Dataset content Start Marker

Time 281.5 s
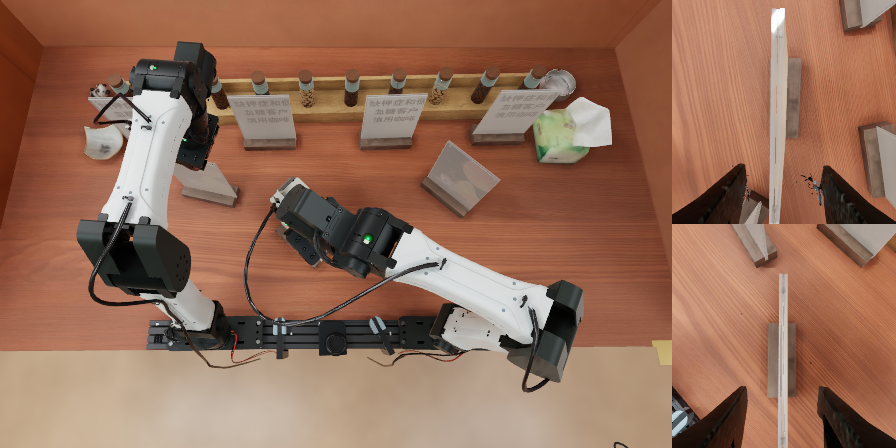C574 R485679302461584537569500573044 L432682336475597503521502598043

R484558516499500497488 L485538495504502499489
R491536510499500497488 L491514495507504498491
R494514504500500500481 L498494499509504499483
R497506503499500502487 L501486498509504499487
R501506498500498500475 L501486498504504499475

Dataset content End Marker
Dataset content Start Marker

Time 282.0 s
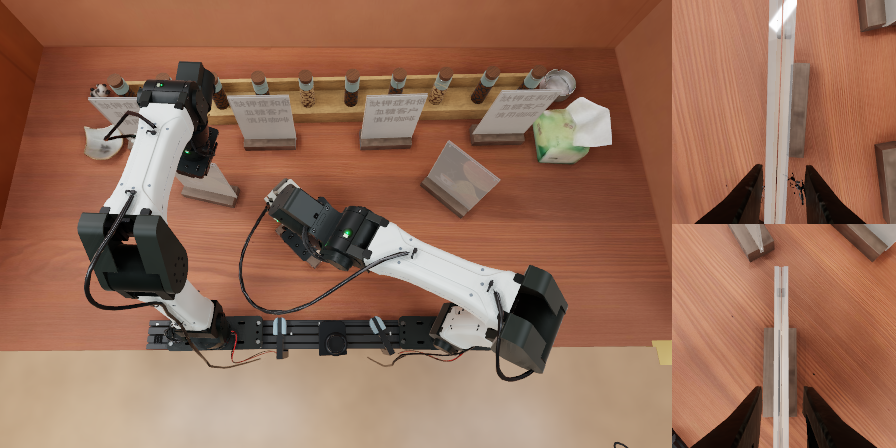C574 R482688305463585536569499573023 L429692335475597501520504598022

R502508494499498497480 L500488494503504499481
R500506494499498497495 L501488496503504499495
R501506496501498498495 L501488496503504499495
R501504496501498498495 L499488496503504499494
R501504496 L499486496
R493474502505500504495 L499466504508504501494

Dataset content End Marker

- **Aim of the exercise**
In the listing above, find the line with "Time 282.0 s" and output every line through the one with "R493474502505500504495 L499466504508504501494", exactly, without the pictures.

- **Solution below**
Time 282.0 s
C574 R482688305463585536569499573023 L429692335475597501520504598022

R502508494499498497480 L500488494503504499481
R500506494499498497495 L501488496503504499495
R501506496501498498495 L501488496503504499495
R501504496501498498495 L499488496503504499494
R501504496 L499486496
R493474502505500504495 L499466504508504501494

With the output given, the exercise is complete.